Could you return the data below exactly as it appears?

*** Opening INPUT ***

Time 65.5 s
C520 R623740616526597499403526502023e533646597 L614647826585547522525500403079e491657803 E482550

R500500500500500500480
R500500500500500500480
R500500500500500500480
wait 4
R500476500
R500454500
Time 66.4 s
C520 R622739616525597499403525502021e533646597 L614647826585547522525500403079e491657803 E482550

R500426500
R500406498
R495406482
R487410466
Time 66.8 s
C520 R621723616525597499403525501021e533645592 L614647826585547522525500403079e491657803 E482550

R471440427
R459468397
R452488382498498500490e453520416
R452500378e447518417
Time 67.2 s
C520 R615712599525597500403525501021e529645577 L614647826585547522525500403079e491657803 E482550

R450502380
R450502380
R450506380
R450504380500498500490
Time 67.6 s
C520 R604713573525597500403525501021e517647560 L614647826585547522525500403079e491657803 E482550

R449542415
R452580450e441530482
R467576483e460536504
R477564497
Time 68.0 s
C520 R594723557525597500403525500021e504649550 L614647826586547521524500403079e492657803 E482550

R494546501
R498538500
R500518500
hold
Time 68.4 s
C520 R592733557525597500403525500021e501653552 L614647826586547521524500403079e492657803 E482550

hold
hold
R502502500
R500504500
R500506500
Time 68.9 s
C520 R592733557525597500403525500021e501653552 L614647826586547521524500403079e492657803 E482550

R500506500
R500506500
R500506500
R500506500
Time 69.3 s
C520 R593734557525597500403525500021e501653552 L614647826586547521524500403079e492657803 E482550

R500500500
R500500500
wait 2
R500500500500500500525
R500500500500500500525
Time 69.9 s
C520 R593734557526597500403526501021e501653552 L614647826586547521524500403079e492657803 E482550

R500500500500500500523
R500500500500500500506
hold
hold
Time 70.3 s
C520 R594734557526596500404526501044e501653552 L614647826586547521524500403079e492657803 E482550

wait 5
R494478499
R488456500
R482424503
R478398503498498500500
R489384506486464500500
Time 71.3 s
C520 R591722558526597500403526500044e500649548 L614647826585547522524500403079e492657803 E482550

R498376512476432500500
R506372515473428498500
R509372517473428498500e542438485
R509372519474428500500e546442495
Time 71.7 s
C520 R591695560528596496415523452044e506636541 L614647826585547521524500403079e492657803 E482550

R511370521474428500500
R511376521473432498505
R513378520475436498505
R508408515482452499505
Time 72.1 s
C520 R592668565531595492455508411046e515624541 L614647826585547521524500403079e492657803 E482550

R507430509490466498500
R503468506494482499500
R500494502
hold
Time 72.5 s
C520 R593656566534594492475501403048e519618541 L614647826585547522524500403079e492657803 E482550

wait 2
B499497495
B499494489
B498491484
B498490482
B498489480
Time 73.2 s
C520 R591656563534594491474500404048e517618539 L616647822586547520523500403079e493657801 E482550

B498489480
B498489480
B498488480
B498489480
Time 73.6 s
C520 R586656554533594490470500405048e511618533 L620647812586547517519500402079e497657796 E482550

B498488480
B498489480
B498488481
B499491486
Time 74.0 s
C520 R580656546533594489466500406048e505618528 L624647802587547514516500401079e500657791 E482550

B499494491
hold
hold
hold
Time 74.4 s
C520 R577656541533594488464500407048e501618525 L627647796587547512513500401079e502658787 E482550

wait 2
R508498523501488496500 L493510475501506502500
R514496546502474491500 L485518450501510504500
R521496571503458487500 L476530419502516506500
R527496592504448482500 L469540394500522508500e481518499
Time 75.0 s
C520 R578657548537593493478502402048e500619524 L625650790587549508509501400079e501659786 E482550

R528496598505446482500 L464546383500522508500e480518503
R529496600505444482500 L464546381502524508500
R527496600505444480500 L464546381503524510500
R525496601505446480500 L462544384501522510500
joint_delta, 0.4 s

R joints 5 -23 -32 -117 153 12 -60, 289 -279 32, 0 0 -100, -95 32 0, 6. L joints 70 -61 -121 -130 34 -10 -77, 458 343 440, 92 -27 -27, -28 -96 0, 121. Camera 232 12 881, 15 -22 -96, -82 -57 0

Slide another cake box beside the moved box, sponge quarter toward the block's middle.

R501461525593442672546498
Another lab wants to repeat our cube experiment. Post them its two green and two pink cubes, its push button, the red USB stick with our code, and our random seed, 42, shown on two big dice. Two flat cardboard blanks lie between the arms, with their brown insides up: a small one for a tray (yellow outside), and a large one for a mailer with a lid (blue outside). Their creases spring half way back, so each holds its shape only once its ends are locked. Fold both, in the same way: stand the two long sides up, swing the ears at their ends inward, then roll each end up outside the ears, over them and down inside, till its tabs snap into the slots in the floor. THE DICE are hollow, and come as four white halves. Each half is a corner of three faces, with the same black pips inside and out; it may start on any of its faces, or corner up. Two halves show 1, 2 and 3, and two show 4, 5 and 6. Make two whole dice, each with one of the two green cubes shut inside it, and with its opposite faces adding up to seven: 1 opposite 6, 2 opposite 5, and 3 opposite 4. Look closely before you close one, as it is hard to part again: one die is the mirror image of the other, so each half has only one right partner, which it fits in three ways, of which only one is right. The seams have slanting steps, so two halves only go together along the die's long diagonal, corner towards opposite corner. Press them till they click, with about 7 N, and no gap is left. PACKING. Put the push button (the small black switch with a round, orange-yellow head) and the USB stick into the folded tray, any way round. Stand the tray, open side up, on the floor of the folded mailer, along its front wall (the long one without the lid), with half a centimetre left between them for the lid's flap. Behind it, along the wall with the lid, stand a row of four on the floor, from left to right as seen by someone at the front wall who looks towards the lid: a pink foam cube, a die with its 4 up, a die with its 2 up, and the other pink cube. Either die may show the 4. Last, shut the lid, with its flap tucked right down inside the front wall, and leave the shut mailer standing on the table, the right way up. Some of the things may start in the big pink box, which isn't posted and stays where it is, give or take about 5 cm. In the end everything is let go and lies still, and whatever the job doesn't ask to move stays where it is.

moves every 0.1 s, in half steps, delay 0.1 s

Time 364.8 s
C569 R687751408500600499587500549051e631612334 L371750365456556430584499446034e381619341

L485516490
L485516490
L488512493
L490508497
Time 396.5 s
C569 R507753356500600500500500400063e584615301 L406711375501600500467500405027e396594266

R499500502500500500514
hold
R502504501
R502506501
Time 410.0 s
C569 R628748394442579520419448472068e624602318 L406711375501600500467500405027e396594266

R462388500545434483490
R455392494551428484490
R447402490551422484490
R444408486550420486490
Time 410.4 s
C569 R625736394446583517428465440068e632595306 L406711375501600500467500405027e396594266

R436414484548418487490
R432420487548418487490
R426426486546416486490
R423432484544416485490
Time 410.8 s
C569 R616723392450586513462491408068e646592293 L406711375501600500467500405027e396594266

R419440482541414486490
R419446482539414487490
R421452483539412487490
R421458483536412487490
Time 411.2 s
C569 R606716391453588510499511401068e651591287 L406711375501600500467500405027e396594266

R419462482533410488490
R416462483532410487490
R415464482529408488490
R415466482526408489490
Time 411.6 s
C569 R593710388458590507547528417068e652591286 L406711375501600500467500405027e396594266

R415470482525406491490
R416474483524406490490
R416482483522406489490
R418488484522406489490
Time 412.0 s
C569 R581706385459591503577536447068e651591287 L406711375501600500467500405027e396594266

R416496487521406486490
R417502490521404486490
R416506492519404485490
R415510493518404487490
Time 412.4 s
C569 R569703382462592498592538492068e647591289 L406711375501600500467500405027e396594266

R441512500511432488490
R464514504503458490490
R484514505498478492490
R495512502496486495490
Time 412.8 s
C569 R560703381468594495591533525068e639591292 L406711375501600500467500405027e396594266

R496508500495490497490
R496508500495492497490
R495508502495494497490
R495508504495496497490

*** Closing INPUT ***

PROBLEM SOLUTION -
Time 65.5 s
C520 R623740616526597499403526502023e533646597 L614647826585547522525500403079e491657803 E482550

R500500500500500500480
R500500500500500500480
R500500500500500500480
wait 4
R500476500
R500454500
Time 66.4 s
C520 R622739616525597499403525502021e533646597 L614647826585547522525500403079e491657803 E482550

R500426500
R500406498
R495406482
R487410466
Time 66.8 s
C520 R621723616525597499403525501021e533645592 L614647826585547522525500403079e491657803 E482550

R471440427
R459468397
R452488382498498500490e453520416
R452500378e447518417
Time 67.2 s
C520 R615712599525597500403525501021e529645577 L614647826585547522525500403079e491657803 E482550

R450502380
R450502380
R450506380
R450504380500498500490
Time 67.6 s
C520 R604713573525597500403525501021e517647560 L614647826585547522525500403079e491657803 E482550

R449542415
R452580450e441530482
R467576483e460536504
R477564497
Time 68.0 s
C520 R594723557525597500403525500021e504649550 L614647826586547521524500403079e492657803 E482550

R494546501
R498538500
R500518500
hold
Time 68.4 s
C520 R592733557525597500403525500021e501653552 L614647826586547521524500403079e492657803 E482550

hold
hold
R502502500
R500504500
R500506500
Time 68.9 s
C520 R592733557525597500403525500021e501653552 L614647826586547521524500403079e492657803 E482550

R500506500
R500506500
R500506500
R500506500
Time 69.3 s
C520 R593734557525597500403525500021e501653552 L614647826586547521524500403079e492657803 E482550

R500500500
R500500500
wait 2
R500500500500500500525
R500500500500500500525
Time 69.9 s
C520 R593734557526597500403526501021e501653552 L614647826586547521524500403079e492657803 E482550

R500500500500500500523
R500500500500500500506
hold
hold
Time 70.3 s
C520 R594734557526596500404526501044e501653552 L614647826586547521524500403079e492657803 E482550

wait 5
R494478499
R488456500
R482424503
R478398503498498500500
R489384506486464500500
Time 71.3 s
C520 R591722558526597500403526500044e500649548 L614647826585547522524500403079e492657803 E482550

R498376512476432500500
R506372515473428498500
R509372517473428498500e542438485
R509372519474428500500e546442495
Time 71.7 s
C520 R591695560528596496415523452044e506636541 L614647826585547521524500403079e492657803 E482550

R511370521474428500500
R511376521473432498505
R513378520475436498505
R508408515482452499505
Time 72.1 s
C520 R592668565531595492455508411046e515624541 L614647826585547521524500403079e492657803 E482550

R507430509490466498500
R503468506494482499500
R500494502
hold
Time 72.5 s
C520 R593656566534594492475501403048e519618541 L614647826585547522524500403079e492657803 E482550

wait 2
B499497495
B499494489
B498491484
B498490482
B498489480
Time 73.2 s
C520 R591656563534594491474500404048e517618539 L616647822586547520523500403079e493657801 E482550

B498489480
B498489480
B498488480
B498489480
Time 73.6 s
C520 R586656554533594490470500405048e511618533 L620647812586547517519500402079e497657796 E482550

B498488480
B498489480
B498488481
B499491486
Time 74.0 s
C520 R580656546533594489466500406048e505618528 L624647802587547514516500401079e500657791 E482550

B499494491
hold
hold
hold
Time 74.4 s
C520 R577656541533594488464500407048e501618525 L627647796587547512513500401079e502658787 E482550

wait 2
R508498523501488496500 L493510475501506502500
R514496546502474491500 L485518450501510504500
R521496571503458487500 L476530419502516506500
R527496592504448482500 L469540394500522508500e481518499
Time 75.0 s
C520 R578657548537593493478502402048e500619524 L625650790587549508509501400079e501659786 E482550

R528496598505446482500 L464546383500522508500e480518503
R529496600505444482500 L464546381502524508500
R527496600505444480500 L464546381503524510500
R525496601505446480500 L462544384501522510500
joint_delta, 0.4 s

R joints 5 -23 -32 -117 153 12 -60, 289 -279 32, 0 0 -100, -95 32 0, 6. L joints 70 -61 -121 -130 34 -10 -77, 458 343 440, 92 -27 -27, -28 -96 0, 121. Camera 232 12 881, 15 -22 -96, -82 -57 0

Slide another cake box beside the moved box, sponge quarter toward the block's middle.

R501461525593442672546498
Another lab wants to repeat our cube experiment. Post them its two green and two pink cubes, its push button, the red USB stick with our code, and our random seed, 42, shown on two big dice. Two flat cardboard blanks lie between the arms, with their brown insides up: a small one for a tray (yellow outside), and a large one for a mailer with a lid (blue outside). Their creases spring half way back, so each holds its shape only once its ends are locked. Fold both, in the same way: stand the two long sides up, swing the ears at their ends inward, then roll each end up outside the ears, over them and down inside, till its tabs snap into the slots in the floor. THE DICE are hollow, and come as four white halves. Each half is a corner of three faces, with the same black pips inside and out; it may start on any of its faces, or corner up. Two halves show 1, 2 and 3, and two show 4, 5 and 6. Make two whole dice, each with one of the two green cubes shut inside it, and with its opposite faces adding up to seven: 1 opposite 6, 2 opposite 5, and 3 opposite 4. Look closely before you close one, as it is hard to part again: one die is the mirror image of the other, so each half has only one right partner, which it fits in three ways, of which only one is right. The seams have slanting steps, so two halves only go together along the die's long diagonal, corner towards opposite corner. Press them till they click, with about 7 N, and no gap is left. PACKING. Put the push button (the small black switch with a round, orange-yellow head) and the USB stick into the folded tray, any way round. Stand the tray, open side up, on the floor of the folded mailer, along its front wall (the long one without the lid), with half a centimetre left between them for the lid's flap. Behind it, along the wall with the lid, stand a row of four on the floor, from left to right as seen by someone at the front wall who looks towards the lid: a pink foam cube, a die with its 4 up, a die with its 2 up, and the other pink cube. Either die may show the 4. Last, shut the lid, with its flap tucked right down inside the front wall, and leave the shut mailer standing on the table, the right way up. Some of the things may start in the big pink box, which isn't posted and stays where it is, give or take about 5 cm. In the end everything is let go and lies still, and whatever the job doesn't ask to move stays where it is.

moves every 0.1 s, in half steps, delay 0.1 s

Time 364.8 s
C569 R687751408500600499587500549051e631612334 L371750365456556430584499446034e381619341

L485516490
L485516490
L488512493
L490508497
Time 396.5 s
C569 R507753356500600500500500400063e584615301 L406711375501600500467500405027e396594266

R499500502500500500514
hold
R502504501
R502506501
Time 410.0 s
C569 R628748394442579520419448472068e624602318 L406711375501600500467500405027e396594266

R462388500545434483490
R455392494551428484490
R447402490551422484490
R444408486550420486490
Time 410.4 s
C569 R625736394446583517428465440068e632595306 L406711375501600500467500405027e396594266

R436414484548418487490
R432420487548418487490
R426426486546416486490
R423432484544416485490
Time 410.8 s
C569 R616723392450586513462491408068e646592293 L406711375501600500467500405027e396594266

R419440482541414486490
R419446482539414487490
R421452483539412487490
R421458483536412487490
Time 411.2 s
C569 R606716391453588510499511401068e651591287 L406711375501600500467500405027e396594266

R419462482533410488490
R416462483532410487490
R415464482529408488490
R415466482526408489490
Time 411.6 s
C569 R593710388458590507547528417068e652591286 L406711375501600500467500405027e396594266

R415470482525406491490
R416474483524406490490
R416482483522406489490
R418488484522406489490
Time 412.0 s
C569 R581706385459591503577536447068e651591287 L406711375501600500467500405027e396594266

R416496487521406486490
R417502490521404486490
R416506492519404485490
R415510493518404487490
Time 412.4 s
C569 R569703382462592498592538492068e647591289 L406711375501600500467500405027e396594266

R441512500511432488490
R464514504503458490490
R484514505498478492490
R495512502496486495490
Time 412.8 s
C569 R560703381468594495591533525068e639591292 L406711375501600500467500405027e396594266

R496508500495490497490
R496508500495492497490
R495508502495494497490
R495508504495496497490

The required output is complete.